The Dodo, as rebuilt, met these minimal requirements. It could carry, handily, six bombs of two thousand pounds each. Moreover, after a blistering tongue lashing by Carrera, the commander of the ala had seen to it that four of his Dodos had wooden frameworks installed internally to allow them each to carry five such bombs, with a sixth on a dispenser rack. The cursing ground crews had worked through the night, cutting, lashing and bolting together the wood scrounged up by Harrington for the purpose. Then they'd worked half the morning using the three-thousand-pound crane integral to each aircraft to load the bombs.
The bombs, themselves, came courtesy of the FS Air Force, an easy and profitable trade in which Harrington had passed over a dozen cases of eighteen-year-old scotch and received in return two dozen bombs. (It was actually more complex than this, since Harrington also had to bring in an ordnance officer from the FSAF, that officer's commander, and a couple of others to see the deal go through and the planes effectively fitted to carry and use the weapons. For simplicity's sake, though, it is accurate enough to say that one case equaled two bombs with guidance packages.)

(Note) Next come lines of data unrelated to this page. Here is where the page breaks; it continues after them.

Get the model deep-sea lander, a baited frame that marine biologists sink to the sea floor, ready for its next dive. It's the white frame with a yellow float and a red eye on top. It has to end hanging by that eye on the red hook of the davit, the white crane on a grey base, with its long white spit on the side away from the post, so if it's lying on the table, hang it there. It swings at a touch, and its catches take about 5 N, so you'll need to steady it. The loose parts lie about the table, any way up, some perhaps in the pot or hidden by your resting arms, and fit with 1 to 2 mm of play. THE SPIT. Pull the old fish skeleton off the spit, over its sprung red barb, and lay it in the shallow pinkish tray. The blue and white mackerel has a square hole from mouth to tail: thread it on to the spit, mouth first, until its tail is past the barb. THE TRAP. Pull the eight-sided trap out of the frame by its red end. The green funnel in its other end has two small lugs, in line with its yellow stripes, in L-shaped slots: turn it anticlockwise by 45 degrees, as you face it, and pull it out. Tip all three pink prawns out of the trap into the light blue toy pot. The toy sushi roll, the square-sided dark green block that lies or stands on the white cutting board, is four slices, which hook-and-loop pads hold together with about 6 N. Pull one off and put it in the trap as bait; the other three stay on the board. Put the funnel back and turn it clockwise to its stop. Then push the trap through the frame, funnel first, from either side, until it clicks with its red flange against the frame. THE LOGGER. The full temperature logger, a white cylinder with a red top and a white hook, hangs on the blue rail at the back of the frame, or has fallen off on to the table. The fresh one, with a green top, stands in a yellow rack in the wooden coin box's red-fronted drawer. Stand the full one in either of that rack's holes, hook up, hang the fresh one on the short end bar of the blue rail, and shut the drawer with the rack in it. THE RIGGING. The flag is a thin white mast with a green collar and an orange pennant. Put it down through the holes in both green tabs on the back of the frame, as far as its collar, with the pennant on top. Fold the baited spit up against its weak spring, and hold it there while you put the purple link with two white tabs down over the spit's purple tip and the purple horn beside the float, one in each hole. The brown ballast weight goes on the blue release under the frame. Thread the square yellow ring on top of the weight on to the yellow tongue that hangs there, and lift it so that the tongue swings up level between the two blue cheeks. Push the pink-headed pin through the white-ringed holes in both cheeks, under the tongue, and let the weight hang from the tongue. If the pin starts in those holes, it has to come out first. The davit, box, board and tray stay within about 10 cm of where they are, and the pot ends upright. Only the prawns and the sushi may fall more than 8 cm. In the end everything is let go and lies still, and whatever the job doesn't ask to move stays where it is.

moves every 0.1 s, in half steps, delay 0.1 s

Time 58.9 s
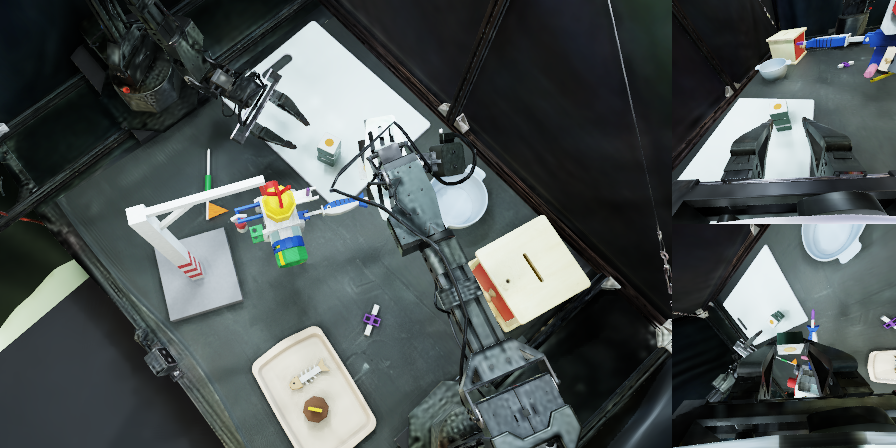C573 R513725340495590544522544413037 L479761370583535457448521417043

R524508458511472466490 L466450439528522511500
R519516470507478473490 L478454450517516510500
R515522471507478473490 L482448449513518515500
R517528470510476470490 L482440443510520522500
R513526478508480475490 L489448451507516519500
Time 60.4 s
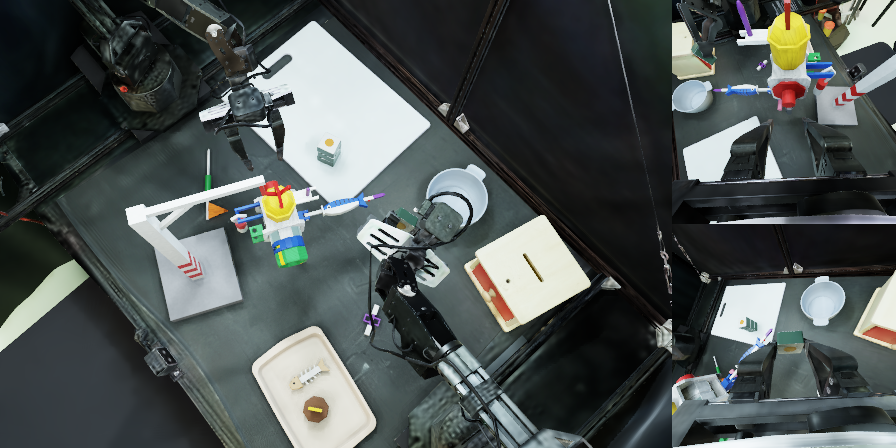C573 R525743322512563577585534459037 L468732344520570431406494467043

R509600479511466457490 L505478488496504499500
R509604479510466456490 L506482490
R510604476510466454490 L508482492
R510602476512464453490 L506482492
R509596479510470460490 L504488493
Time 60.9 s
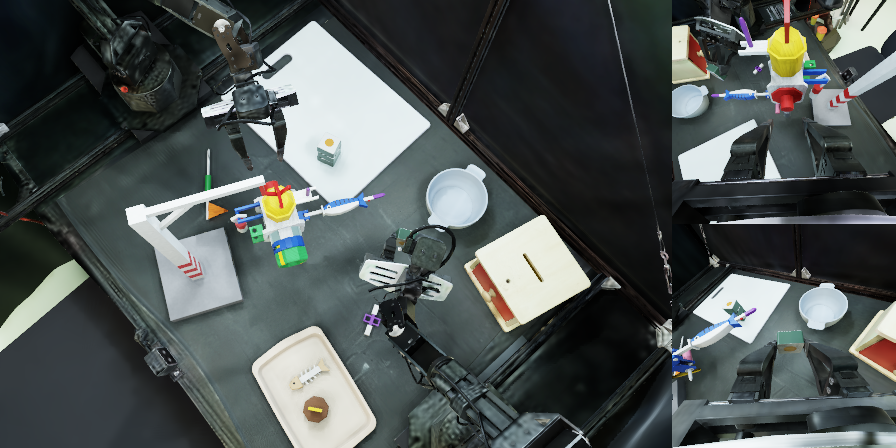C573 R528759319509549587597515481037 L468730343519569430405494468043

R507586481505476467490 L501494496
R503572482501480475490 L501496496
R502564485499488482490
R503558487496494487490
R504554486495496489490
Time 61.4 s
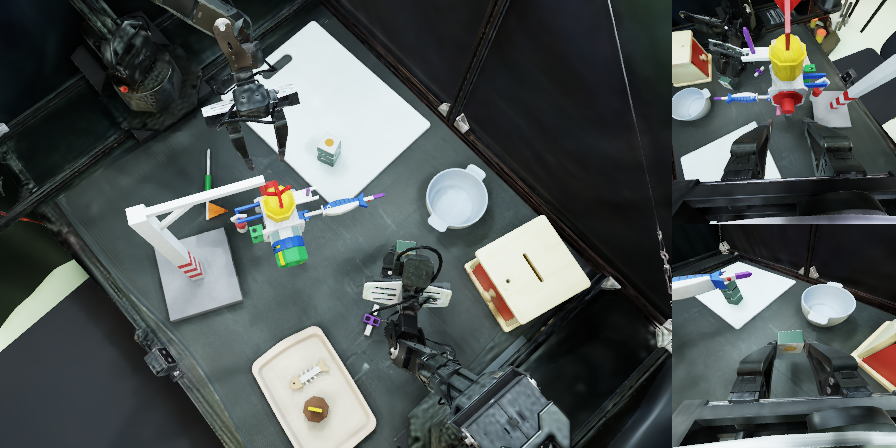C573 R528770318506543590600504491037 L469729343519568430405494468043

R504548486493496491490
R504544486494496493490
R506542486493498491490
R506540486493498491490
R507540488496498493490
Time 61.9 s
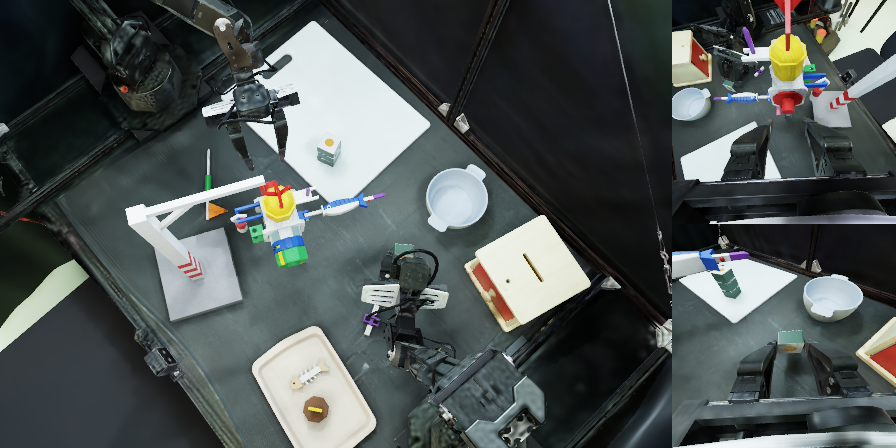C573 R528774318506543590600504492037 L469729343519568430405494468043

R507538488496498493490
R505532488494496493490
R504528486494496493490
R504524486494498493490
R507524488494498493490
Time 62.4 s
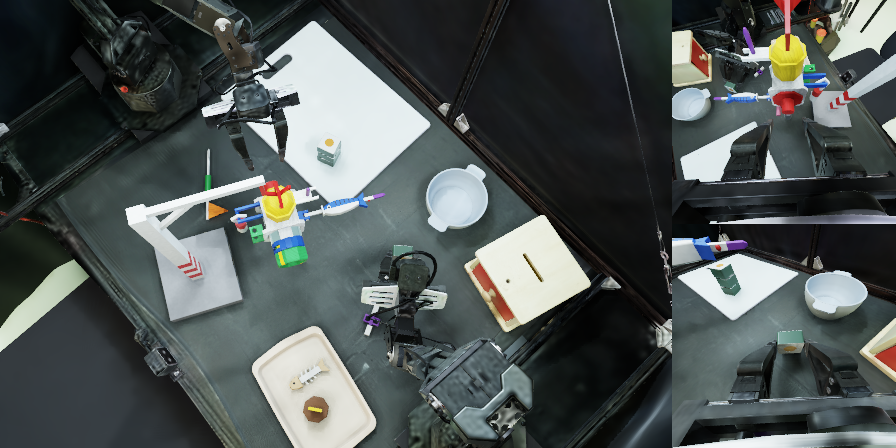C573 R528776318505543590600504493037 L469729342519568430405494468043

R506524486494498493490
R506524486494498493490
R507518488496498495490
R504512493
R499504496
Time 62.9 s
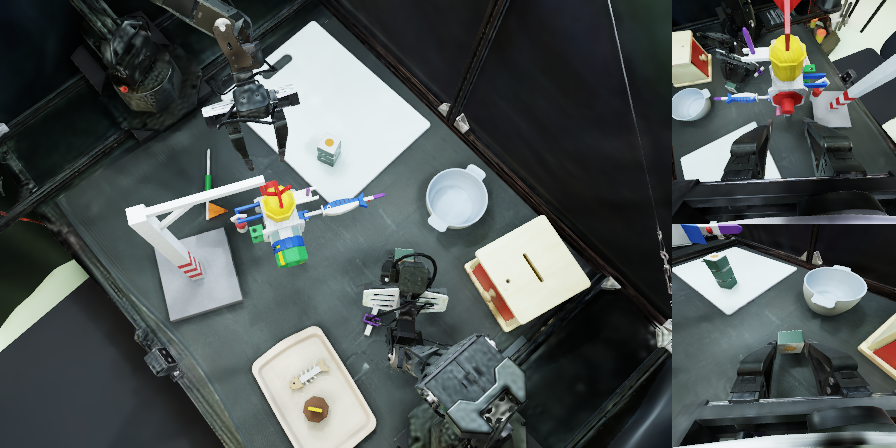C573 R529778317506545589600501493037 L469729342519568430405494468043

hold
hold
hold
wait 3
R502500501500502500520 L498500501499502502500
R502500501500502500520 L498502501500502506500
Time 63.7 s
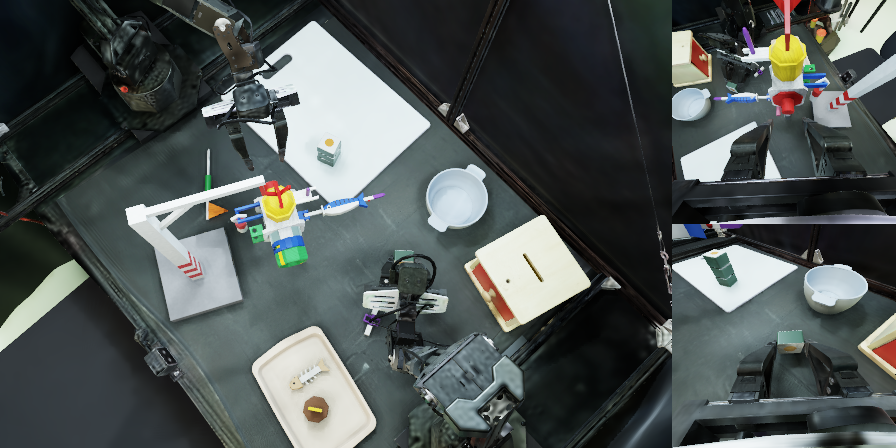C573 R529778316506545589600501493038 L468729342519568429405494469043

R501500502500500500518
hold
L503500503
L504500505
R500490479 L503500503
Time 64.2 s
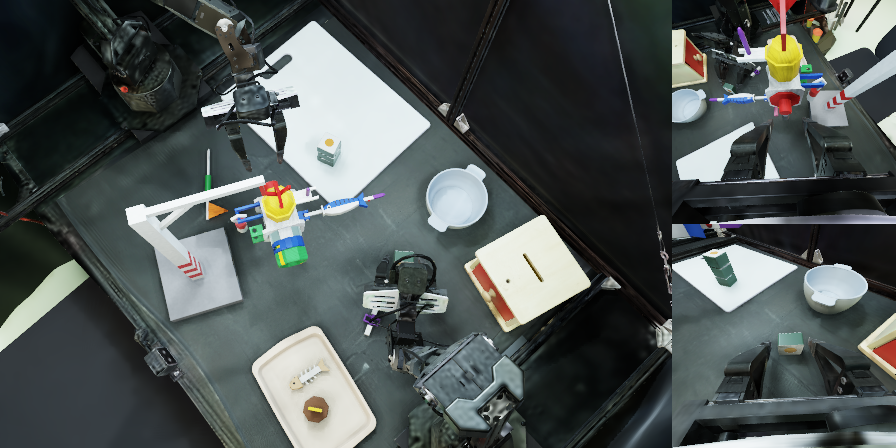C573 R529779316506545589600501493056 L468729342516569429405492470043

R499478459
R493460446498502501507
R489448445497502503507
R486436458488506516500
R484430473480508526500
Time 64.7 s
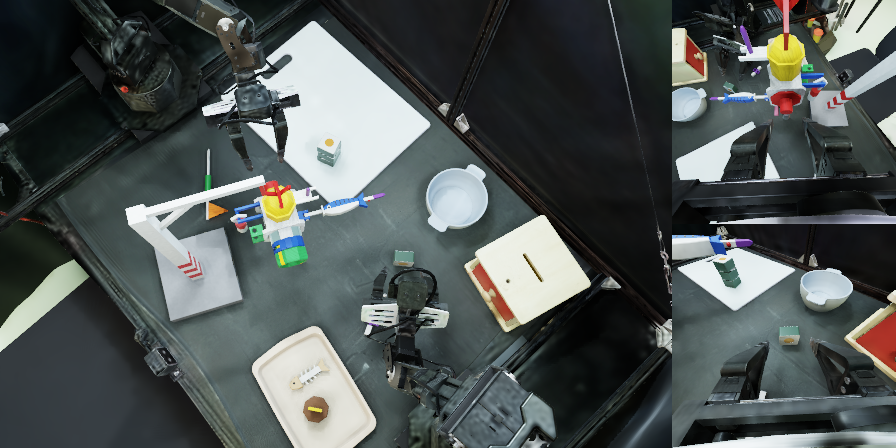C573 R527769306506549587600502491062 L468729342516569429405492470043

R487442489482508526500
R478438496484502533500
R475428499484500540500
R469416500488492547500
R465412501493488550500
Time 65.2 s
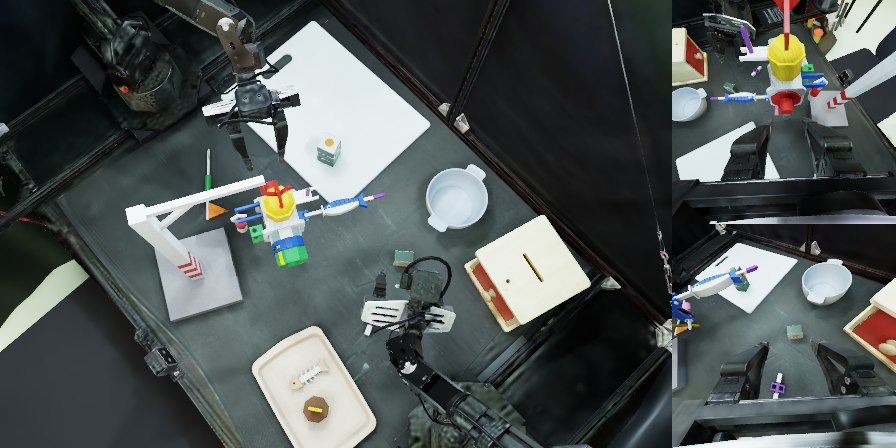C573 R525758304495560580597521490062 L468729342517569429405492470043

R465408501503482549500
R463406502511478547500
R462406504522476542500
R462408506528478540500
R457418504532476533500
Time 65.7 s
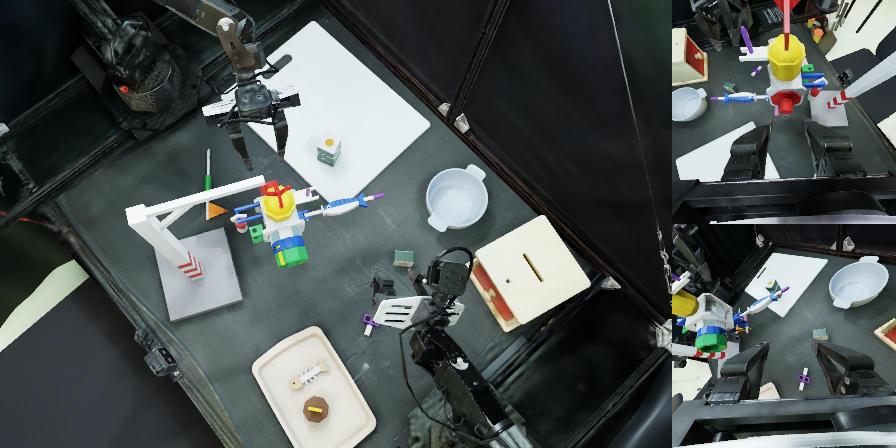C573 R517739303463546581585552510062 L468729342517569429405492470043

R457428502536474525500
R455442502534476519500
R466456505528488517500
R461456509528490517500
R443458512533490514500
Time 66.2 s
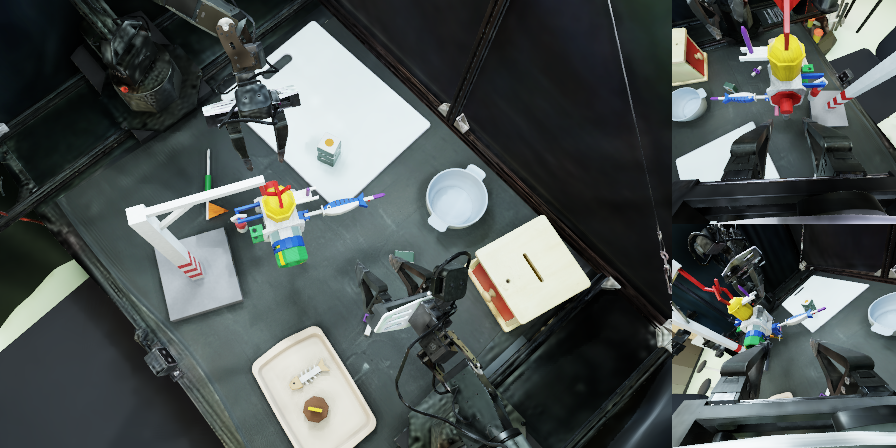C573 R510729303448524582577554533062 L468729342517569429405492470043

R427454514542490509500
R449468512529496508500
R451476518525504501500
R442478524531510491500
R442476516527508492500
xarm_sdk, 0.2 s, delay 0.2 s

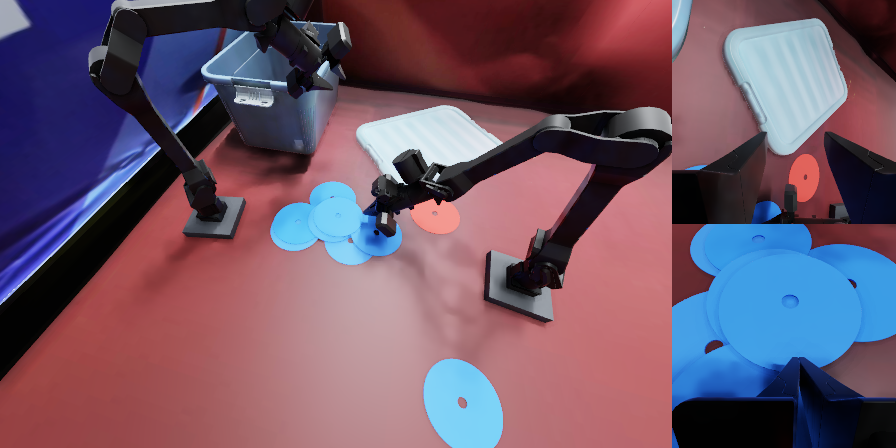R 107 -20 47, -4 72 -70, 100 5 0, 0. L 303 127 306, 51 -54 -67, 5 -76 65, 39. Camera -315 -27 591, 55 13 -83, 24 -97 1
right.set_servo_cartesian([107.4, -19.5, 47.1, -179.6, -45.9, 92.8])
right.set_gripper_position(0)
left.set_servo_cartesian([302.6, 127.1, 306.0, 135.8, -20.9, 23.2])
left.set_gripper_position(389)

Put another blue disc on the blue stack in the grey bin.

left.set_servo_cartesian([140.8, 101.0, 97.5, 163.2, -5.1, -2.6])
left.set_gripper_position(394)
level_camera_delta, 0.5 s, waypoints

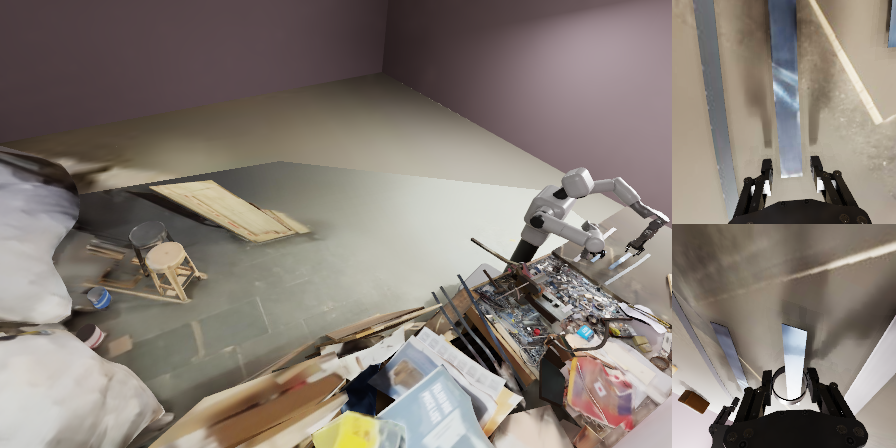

In prior times, no plane like the Dodo could hope to place a bomb on target with anything approaching accuracy unless the planes were substantially modified. In this case, though, the bombs had been modified. Each of the two-thousand-pounders had had its normal fusing taken out and replaced with a sophisticated guidance package. The guidance package operated off of the Global Locating System the United Earth Peace Fleet had, reluctantly, permitted the FSC to loft into space. Once released, the bombs became self-actuating, if not self-aware. They would guide themselves onto target with a CEP, or Circular Error Probable, of mere meters.
(Of course, the bombs needed to be programmed and the ala 's ordnance folks had not the first clue as to how to do that. Moreover, they had to be kept charged until released and this required some rewiring of the Dodos. Thus, as part of the deal two ordnance men from the FSAF had had to accompany the load to teach the Balboans how to do it. As mentioned, the deal was complicated. It became more complicated when Harrington went back, some days later, for several score five-hundred-pound bombs with similar fusing and guidance packages.)